Opened 11 years ago

Closed 9 years ago

#5131 closed defect (fixed)

PG Driver less tolerant with SRID definition in 1.10 vs 1.9

Reported by: AlexGacon Owned by: warmerdam
Priority: normal Milestone: 1.10.2
Component: OGR_SF Version: 1.10.0
Severity: normal Keywords: srid
Cc:

Description

I am migrating my project from GDAL 1.9.0 to 1.10.0 and I have regressions in some features of my software.

The problem is related with a postgres view which is not declared in geometry_columns.

In version 1.9.0, since GDAL always asks the SRID with getsrid, it retrieved the SRID without problem.

In version 1.10.0, GDAL find a geometry column, a table name and a schema in the request and thus retrieve the SRID from geometry_columns. The SRID is not found, so we get a -1 value and the request fails.

I manage to fix the problem in my software by changing in OGRPGResultLayer::GetSpatialRef, line 356:

if( nSRSId == UNDETERMINED_SRID )

by

if( nSRSId == UNDETERMINED_SRID || nSRSId == -1)

Could this fix be integrated in the trunk ?

Change History (41)

comment:1 by Even Rouault, 11 years ago

I suppose you are using PostGIS 1.X and not PostGIS 2.0 ? Well, the current behaviour doesn't particularly shock me. Spatial tables or views should be registered in the geometry_columns table. By the way, I've tried with 1.9 and I've the same result as in 1.10

I've created a view like this :

ogr2ogr -f postgresql pg:dbname=autotest poly.shp -overwrite
ogrinfo pg:dbname=autotest -sql "create view poly_view as select * from poly"

And neither "ogrinfo pg:dbname=autotest poly_view" nor "ogrinfo pg:dbname=autotest -sql "select * from poly_view"" report the SRS in 1.9 or 1.10

But if I do : INSERT INTO geometry_columns VALUES ( , 'public', 'poly_view', 'wkb_geometry', 2, 4328, 'POLYGON')

then both "ogrinfo pg:dbname=autotest poly_view" nor "ogrinfo pg:dbname=autotest -sql "select * from poly_view"" report the SRS

So perhaps could you give a reproducable way of how to create the table, view and the query you do on it. But I think that inserting into geometry_columns will be anyway the proper way of fixing your issue.

comment:2 by AlexGacon, 11 years ago

First, I don't work with GDAL through ogrinfo and ogr2ogr but directly with the C++ API.

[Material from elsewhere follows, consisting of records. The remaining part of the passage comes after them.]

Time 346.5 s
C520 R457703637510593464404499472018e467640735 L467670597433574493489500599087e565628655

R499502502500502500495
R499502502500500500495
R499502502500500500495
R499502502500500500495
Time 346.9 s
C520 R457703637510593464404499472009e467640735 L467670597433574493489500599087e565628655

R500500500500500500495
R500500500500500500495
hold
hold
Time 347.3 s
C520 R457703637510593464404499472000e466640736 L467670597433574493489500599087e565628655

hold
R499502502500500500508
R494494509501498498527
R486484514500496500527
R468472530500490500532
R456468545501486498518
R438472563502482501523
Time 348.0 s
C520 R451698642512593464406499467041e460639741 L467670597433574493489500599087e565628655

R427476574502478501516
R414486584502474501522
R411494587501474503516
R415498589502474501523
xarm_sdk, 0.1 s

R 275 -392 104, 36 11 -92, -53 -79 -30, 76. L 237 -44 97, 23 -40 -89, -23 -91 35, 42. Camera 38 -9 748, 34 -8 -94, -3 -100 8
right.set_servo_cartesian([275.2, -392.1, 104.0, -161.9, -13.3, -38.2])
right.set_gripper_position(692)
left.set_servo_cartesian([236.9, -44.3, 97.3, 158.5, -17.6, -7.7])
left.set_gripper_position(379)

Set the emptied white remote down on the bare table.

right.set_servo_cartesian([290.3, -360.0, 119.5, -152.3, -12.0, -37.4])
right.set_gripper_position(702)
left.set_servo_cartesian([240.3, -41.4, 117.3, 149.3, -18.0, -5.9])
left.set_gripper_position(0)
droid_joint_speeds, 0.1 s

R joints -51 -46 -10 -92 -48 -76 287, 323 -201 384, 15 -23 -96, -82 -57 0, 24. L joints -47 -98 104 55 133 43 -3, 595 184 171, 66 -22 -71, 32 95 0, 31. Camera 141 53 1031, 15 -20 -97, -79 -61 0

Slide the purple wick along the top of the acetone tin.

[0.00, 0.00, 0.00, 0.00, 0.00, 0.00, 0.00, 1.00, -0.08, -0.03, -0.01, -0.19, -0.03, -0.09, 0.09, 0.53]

Second, the problem occurs when you use a spatial filter : in this case, the additional where clause generated by GDAL is wrong, postgis reports an error in the request, because of a difference of SRID between the filter and the query.

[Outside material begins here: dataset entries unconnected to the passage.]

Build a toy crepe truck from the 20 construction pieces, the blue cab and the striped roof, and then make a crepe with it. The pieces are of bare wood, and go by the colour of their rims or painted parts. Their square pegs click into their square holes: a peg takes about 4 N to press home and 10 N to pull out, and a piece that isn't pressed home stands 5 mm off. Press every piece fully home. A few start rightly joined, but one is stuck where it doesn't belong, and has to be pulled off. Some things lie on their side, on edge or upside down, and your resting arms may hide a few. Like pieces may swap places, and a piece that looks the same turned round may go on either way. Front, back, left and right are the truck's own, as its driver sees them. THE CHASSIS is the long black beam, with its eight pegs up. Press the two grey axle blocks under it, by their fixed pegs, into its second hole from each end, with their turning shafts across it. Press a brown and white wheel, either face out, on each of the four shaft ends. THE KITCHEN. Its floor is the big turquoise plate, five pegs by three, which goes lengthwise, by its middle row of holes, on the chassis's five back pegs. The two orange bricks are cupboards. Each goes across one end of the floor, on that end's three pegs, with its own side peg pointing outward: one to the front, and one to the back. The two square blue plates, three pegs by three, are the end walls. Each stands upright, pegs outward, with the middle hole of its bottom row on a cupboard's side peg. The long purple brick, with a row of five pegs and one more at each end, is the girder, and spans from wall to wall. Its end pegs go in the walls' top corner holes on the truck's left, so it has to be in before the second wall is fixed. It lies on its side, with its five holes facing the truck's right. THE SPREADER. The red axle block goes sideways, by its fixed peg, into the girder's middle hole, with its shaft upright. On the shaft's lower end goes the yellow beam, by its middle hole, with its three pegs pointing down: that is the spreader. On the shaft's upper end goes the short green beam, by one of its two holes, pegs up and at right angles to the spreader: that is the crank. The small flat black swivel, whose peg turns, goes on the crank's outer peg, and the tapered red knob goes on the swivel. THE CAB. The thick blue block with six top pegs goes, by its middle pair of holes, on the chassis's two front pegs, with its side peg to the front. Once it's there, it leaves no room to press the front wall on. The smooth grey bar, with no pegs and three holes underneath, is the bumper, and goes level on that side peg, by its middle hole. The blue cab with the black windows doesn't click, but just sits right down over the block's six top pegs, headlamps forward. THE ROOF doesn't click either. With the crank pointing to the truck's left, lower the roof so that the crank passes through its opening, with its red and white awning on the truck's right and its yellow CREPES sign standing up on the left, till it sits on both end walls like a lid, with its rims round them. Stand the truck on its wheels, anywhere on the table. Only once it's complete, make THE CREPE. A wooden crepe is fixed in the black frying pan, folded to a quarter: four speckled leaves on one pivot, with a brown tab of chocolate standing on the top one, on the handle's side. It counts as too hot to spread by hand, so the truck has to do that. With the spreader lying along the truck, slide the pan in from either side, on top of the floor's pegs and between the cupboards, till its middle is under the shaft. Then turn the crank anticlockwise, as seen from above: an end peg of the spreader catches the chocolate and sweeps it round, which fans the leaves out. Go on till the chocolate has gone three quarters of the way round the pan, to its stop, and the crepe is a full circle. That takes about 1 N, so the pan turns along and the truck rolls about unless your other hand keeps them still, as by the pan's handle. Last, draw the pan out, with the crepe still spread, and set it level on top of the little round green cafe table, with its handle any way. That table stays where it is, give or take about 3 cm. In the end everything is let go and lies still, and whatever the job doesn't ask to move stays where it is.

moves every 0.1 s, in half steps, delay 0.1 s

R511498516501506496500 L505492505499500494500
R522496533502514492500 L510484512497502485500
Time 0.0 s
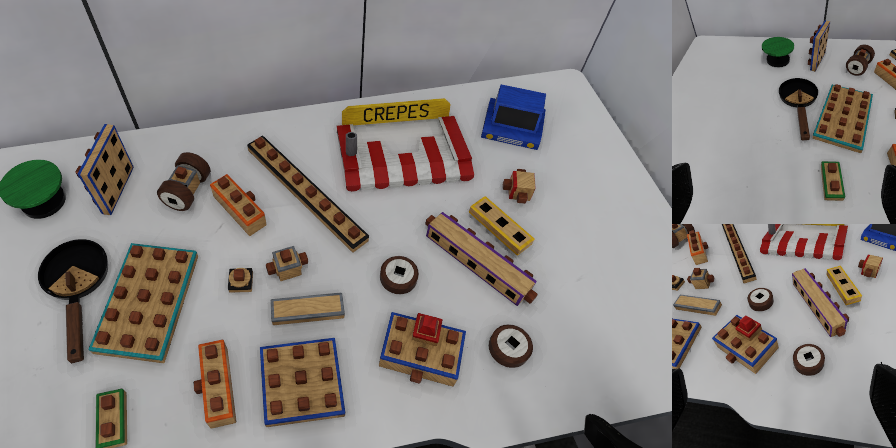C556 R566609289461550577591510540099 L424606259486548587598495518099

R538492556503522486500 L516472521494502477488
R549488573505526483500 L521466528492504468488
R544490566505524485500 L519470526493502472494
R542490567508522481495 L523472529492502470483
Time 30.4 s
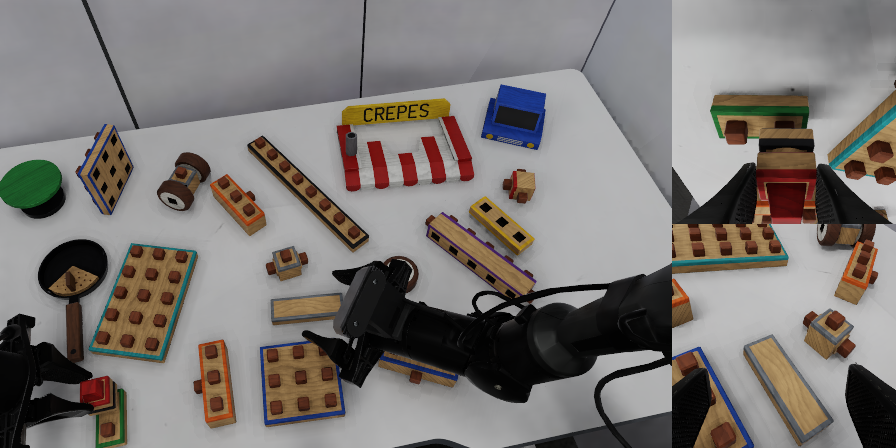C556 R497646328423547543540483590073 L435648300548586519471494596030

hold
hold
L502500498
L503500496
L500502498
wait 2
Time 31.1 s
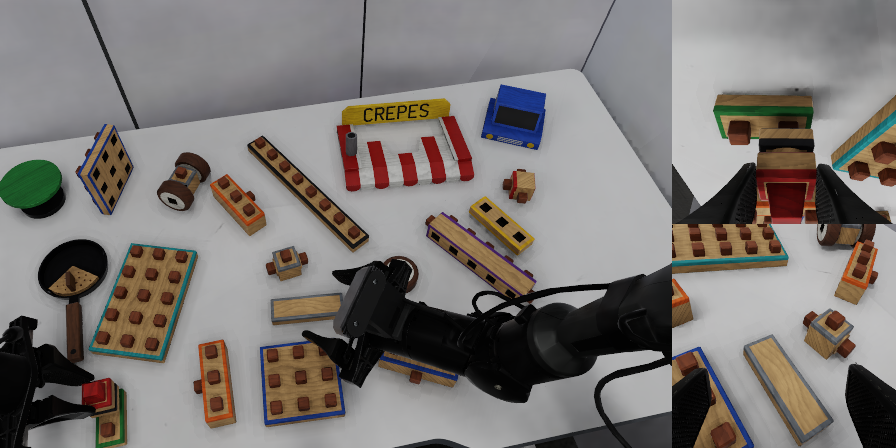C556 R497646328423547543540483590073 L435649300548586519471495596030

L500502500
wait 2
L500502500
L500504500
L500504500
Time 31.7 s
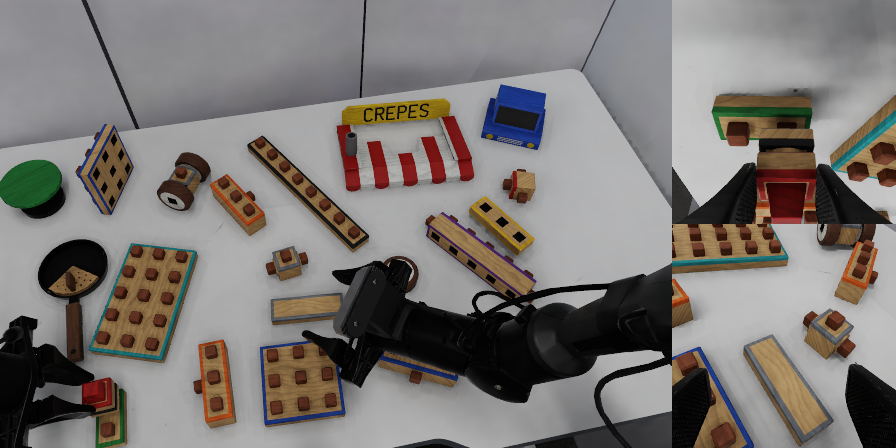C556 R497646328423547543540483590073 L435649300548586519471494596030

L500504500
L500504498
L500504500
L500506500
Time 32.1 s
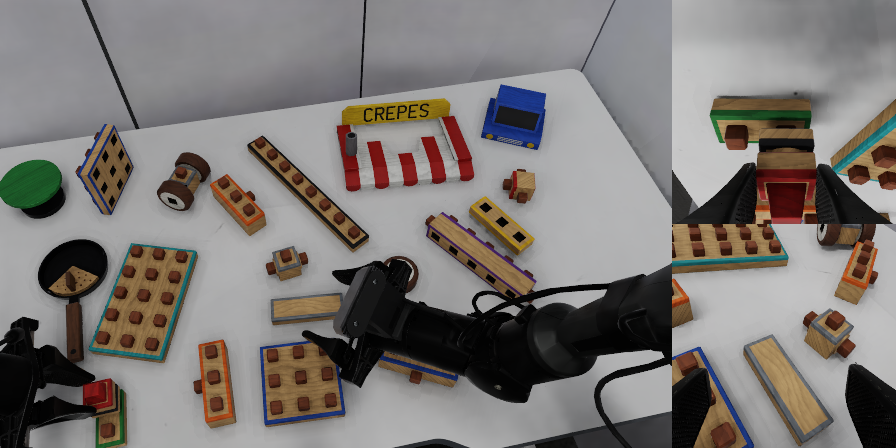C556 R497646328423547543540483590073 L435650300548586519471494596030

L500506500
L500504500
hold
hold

Moreover if you want to compare a previous behavior, you have to take care to test against the version 1.9.0, the version 1.9.2 already includes the change.

I have already several customers who have an installation with the view and I would like to avoid to send them a patch to be able to use the next version of my software.

comment:3 by strk, 11 years ago

I'm not sure if our problem is related but we're missing a .prj file in postgis->shp conversion due to geometry_columns NOT constraining the SRID. I mean I don't know if this is a regression,but surely is something that would be nice to do better (checking SRID from values, not only from constraint)

comment:4 by strk, 11 years ago

So now I'm pretty sure the problem is related, as we actually _always_ fetch the data from a query (so it's always impossible to query geometry_column for SRID). I guess this started happening for us as soon as we upgraded to 1.10

comment:5 by strk, 11 years ago

Actually I can't confirm that 1.10.1 is unable to fetch srid from values. This call does produce a .prj file:

ogr2ogr -f 'ESRI Shapefile' /tmp/t.shp PG: -sql "SELECT g FROM (SELECT 'SRID=4326;POINT(0 0)'::geometry as g) as f"

comment:6 by strk, 11 years ago

Ok, now I see a difference, which is pretty crazy. Depending on the query ogr2ogr does or does not produce a .prj. It looks like it tries to parse the query.

This produces it:

SELECT * FROM (SELECT the_geom from untitle_table_4) as f

This doesn't:

SELECT * FROM (SELECT * from untitle_table_4 limit 1) as f

It looks like if ogr2ogr sees a "SELECT * FROM something" then it solely perform a lookup into geometry_columns, otherwise it does fetch the SRID from the values.

Fetching the SRID from the values is always good, so why not doing it always instead ?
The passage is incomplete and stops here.